Tuesday, 8 November 2011

How to visit friends

Sometimes it feels like the simplest thing would be to stay home and get all your food delivered and never spend time in the contaminated wheat-ridden world.  Getting people to shower and change when they came to visit would be nice. However, if this doesn't suit you, there are some precautions you can take to making it a little more likely you can enjoy your friends company and not spend all your time gazing at the door of their loo.

Take some food with you.  People get uneasy when they are eating and you don't.  Pack something that you can eat while holding the wrapper so that you reduce the chance of getting gluten on your food from your fingers.  Remember, their sofa, chair back, novels, baby photos...all will be covered with invisible gluten.  Their cutlery will live in a drawer that has crumbs in it.

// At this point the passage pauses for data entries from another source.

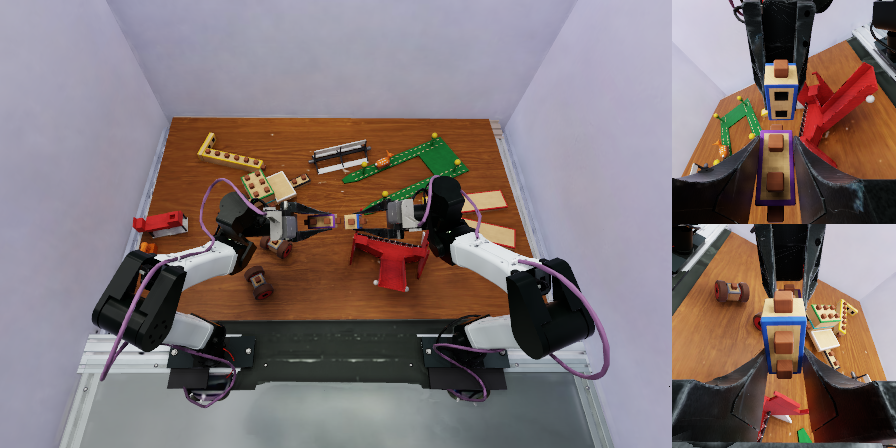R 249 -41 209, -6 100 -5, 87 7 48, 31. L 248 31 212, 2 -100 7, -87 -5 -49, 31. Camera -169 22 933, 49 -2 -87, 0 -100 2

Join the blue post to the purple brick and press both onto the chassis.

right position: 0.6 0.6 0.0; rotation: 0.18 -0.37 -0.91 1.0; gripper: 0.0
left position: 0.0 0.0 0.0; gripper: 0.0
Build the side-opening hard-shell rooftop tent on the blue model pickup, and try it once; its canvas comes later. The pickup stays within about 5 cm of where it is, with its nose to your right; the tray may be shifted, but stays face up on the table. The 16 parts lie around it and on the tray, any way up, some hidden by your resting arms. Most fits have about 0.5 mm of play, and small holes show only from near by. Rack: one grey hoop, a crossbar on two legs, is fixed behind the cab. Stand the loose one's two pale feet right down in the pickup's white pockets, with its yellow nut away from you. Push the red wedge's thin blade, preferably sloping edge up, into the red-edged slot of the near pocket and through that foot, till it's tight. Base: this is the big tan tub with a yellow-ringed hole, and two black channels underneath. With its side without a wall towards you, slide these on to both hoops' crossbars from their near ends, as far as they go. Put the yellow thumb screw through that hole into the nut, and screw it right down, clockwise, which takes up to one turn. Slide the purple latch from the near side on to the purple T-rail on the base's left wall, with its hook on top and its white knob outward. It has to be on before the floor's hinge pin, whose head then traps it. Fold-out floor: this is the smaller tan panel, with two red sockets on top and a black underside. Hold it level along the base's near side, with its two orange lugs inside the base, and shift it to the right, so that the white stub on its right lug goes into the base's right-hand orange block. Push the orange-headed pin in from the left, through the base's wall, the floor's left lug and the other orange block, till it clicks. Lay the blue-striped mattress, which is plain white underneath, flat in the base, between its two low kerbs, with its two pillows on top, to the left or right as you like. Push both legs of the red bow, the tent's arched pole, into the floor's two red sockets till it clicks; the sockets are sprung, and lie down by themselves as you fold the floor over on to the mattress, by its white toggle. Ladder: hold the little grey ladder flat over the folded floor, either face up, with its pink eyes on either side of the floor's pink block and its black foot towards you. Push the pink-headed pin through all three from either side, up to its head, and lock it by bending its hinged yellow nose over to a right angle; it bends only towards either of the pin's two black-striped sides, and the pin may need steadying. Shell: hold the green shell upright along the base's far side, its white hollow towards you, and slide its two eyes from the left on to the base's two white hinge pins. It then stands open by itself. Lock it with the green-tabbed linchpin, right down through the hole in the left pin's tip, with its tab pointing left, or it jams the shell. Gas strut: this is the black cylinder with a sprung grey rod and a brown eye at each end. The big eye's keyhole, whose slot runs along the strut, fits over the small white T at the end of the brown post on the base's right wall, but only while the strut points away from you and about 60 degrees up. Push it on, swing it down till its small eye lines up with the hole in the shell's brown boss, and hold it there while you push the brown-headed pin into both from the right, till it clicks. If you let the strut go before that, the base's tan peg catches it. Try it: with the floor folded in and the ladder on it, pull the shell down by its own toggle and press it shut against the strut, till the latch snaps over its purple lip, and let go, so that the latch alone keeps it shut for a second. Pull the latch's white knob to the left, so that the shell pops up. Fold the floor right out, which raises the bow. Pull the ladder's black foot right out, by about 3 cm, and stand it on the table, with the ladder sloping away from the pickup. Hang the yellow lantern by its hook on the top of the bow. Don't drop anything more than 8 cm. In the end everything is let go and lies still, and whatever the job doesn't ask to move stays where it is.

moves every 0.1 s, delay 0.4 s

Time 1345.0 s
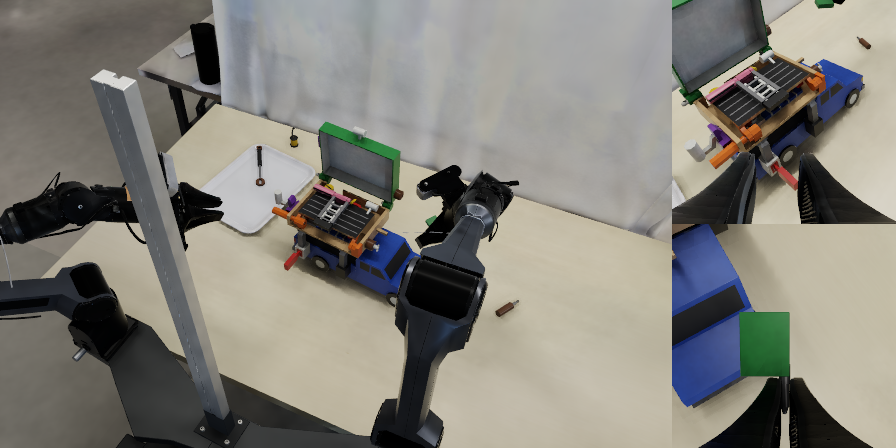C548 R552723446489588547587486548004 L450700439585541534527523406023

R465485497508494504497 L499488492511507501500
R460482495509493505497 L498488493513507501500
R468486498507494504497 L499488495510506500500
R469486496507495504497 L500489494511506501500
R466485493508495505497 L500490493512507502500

Don't allow your niceness to persuade you to eat food made specially for you using normal dishes.

Accept a tea or coffee unless you have an important day following, but be aware that unless they use a dishwasher you will probably get some gluten contamination from the cup.

Take some glutenzyme capsules with you.  Before I discovered these I couldn't spend an afternoon with my friends as the gut ache would start after an hour, and the brain fog an hour later, even if I didn't eat or drink anything. Taking one of these every hour allows me to enjoy my afternoon.  I buy these off the Internet.  Make sure you get ones that are lactose free if necessary.  You can order them from your local chemist.  With these I can stay for several days at my sister's house, without them I need to leave after a couple of hours (and she lives a five hour drive away; being able to stay is good).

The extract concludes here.